Enes’in büsbütün yatağa bağımlı ve bakıma muhtaç olduğunun altını çizen anne Yasemin Şahin, “Ne gözü görüyor, ne bir yansısı var. Reaksiyon yok. Yalnızca duyuyor, gülebilirse gülüyor. Sıkıntısını ağlayarak anlatıyor. Hiçbir hareketi yok. Biz yaptırıyoruz. Altını ben alıyorum, yemeklerini ben yedirmeye çalışıyorum” halinde konuştu.
“Hayaller varken bu türlü bir yıkım olmadı”

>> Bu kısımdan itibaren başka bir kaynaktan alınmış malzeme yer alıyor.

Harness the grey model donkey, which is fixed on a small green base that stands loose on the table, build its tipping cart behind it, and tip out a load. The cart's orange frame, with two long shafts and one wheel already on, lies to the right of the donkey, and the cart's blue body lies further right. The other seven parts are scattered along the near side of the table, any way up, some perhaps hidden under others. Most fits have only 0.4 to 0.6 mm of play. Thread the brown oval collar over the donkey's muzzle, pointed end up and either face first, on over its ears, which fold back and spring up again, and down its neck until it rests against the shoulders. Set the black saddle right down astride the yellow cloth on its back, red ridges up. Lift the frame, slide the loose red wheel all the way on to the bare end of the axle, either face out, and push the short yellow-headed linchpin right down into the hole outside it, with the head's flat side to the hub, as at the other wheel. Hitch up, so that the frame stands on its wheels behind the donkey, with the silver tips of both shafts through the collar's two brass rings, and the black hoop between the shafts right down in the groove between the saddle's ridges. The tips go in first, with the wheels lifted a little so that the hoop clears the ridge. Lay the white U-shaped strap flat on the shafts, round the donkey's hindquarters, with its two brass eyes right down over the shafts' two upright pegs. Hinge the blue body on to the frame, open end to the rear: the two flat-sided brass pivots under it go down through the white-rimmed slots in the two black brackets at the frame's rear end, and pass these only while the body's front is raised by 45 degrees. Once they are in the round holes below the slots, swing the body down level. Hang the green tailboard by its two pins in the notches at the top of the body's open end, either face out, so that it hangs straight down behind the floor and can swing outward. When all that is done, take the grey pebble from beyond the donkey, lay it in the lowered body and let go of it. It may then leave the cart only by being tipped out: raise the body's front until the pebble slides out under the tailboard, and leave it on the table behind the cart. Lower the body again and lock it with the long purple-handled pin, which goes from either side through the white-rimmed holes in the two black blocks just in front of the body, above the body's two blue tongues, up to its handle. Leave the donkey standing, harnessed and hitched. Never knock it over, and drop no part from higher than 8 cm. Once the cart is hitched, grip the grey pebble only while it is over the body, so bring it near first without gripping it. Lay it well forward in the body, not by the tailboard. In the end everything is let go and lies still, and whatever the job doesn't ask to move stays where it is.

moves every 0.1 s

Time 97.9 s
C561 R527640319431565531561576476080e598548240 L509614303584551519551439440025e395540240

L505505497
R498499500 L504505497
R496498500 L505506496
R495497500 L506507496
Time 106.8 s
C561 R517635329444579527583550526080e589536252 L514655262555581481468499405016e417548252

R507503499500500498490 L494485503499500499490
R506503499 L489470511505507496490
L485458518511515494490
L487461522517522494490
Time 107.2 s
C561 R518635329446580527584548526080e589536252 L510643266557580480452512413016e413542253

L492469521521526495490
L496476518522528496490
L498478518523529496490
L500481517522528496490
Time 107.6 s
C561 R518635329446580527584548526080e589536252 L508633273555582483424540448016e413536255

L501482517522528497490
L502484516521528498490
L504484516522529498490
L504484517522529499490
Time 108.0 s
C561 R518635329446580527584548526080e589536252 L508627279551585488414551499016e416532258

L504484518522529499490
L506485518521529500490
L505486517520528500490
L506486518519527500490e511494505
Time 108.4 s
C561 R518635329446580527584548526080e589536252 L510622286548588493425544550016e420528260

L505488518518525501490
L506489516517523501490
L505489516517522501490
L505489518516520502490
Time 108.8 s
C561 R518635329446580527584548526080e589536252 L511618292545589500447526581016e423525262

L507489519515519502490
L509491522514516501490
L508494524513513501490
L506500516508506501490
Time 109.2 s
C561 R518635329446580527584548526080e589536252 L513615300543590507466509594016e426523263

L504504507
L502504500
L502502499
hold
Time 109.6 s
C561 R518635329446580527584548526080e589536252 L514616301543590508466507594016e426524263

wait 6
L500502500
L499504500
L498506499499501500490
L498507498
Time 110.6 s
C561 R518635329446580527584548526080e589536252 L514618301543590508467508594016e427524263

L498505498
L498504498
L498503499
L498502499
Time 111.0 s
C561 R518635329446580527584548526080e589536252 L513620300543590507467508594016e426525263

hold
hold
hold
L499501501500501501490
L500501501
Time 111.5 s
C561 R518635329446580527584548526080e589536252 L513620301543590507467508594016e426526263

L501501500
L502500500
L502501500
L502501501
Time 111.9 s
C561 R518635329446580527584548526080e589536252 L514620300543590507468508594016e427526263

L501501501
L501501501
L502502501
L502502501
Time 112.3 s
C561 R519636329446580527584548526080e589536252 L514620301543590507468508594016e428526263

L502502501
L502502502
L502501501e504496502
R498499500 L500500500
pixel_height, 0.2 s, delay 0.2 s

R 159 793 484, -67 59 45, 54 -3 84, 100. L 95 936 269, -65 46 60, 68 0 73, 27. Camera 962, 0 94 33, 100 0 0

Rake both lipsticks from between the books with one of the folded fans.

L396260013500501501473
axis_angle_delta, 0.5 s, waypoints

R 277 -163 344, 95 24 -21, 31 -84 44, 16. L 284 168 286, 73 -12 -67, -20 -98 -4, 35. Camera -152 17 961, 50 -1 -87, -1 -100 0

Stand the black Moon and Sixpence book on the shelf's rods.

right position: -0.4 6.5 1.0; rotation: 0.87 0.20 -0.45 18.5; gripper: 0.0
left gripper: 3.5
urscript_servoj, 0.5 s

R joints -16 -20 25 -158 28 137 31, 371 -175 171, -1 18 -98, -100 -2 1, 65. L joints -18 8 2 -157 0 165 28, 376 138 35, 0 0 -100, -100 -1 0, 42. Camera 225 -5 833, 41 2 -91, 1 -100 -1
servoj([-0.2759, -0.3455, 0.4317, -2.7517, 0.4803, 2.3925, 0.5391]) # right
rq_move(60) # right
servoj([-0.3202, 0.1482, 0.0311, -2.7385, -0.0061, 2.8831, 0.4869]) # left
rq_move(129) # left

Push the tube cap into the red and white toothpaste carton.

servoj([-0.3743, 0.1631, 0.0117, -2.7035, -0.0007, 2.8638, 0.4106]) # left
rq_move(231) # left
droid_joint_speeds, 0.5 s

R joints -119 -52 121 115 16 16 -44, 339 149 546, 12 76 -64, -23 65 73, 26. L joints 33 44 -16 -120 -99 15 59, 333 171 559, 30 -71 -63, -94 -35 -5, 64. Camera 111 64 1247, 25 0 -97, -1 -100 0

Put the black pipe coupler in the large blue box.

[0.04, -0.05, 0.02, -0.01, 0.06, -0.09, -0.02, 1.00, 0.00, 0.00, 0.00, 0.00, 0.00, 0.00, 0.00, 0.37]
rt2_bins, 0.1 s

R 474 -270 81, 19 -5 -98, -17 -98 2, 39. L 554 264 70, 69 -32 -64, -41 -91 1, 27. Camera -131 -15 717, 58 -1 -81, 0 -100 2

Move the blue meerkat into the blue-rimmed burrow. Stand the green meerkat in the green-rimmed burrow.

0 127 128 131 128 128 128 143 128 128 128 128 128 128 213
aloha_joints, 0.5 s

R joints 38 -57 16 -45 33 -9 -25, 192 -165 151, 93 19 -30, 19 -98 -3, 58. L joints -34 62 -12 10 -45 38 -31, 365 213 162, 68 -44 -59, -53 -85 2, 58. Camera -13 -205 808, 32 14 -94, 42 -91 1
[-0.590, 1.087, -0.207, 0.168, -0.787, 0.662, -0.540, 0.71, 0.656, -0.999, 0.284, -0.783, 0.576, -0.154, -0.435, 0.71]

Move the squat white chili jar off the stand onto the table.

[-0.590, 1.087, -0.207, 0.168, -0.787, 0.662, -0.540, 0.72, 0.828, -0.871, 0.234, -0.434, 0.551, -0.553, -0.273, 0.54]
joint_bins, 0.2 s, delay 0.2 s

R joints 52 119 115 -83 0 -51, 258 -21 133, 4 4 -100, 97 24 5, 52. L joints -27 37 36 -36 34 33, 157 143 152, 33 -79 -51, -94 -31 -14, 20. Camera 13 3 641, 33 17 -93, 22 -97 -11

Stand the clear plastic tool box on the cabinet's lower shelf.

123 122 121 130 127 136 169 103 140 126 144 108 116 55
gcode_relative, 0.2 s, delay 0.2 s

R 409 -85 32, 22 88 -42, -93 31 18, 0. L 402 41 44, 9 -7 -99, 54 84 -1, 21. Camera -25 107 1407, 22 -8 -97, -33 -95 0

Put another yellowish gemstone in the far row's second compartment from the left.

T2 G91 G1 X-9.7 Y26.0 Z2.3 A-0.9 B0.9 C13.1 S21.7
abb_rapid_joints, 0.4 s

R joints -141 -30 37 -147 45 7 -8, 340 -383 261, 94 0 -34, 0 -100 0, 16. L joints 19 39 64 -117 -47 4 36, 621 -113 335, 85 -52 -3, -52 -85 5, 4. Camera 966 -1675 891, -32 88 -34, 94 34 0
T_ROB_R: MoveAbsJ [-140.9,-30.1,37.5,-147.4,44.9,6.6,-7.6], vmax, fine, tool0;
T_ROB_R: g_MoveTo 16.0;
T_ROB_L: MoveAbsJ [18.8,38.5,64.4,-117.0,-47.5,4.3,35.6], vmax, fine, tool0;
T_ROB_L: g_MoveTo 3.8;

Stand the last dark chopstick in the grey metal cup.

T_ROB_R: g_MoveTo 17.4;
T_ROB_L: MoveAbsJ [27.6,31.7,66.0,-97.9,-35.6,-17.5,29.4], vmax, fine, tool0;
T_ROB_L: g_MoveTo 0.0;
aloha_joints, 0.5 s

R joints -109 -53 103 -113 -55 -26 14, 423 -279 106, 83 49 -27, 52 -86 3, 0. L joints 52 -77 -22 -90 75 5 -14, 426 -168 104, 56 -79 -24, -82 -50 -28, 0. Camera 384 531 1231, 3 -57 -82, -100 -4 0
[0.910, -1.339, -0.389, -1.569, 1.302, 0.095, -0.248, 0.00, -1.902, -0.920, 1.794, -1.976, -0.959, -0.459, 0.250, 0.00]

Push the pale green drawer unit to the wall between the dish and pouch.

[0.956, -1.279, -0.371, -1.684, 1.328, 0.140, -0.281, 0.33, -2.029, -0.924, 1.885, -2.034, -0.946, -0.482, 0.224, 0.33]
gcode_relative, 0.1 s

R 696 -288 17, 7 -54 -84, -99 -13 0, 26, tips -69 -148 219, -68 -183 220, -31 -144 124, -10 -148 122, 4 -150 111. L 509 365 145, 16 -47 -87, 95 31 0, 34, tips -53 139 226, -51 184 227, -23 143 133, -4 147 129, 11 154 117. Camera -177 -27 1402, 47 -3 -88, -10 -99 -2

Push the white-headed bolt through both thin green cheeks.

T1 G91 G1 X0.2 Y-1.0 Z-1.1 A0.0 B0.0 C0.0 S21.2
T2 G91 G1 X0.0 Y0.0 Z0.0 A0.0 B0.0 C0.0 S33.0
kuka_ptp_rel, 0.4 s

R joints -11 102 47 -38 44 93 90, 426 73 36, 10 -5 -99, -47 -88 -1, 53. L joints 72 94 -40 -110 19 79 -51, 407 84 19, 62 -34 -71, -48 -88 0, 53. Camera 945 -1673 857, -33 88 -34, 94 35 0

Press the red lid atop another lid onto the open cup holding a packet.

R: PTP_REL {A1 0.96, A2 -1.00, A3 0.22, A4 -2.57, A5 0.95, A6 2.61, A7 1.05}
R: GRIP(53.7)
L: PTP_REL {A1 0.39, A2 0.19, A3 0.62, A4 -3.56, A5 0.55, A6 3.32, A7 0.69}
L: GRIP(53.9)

Tüm hayallerinin yıkıldığını tabir eden Şahin, “Planlarımız vardı. ‘Boylu poslu olacaksın’ derdim. Enes arkadaşlarından uzundu. ‘Oğlum senden çok hoş komanda olur, birlikte şunu yaparız’ diye hoş şeyler konuşurduk. Hatta bana, ‘Anne ben büyüyeyim, adam olayım sana kocaman yolcu arabası alacağım. Hepinizi içine doldurup, Karasu’ya denize, pikniğe gideceğiz’ kaygısı. Bende, ‘Tamam oğlum gideriz’ derdim. Birden bu türlü bir yıkım olmadı” sözlerini kullandı.
Hastalığa deva bulmak için yardım istedi
Baba Hüseyin Şahin ise oğlunun 9 yıldır hastalıkla uğraş ettiğini ve yüzde 98 engelli olduğunu belirterek, hastalığın devasının bulunmasını talep etti.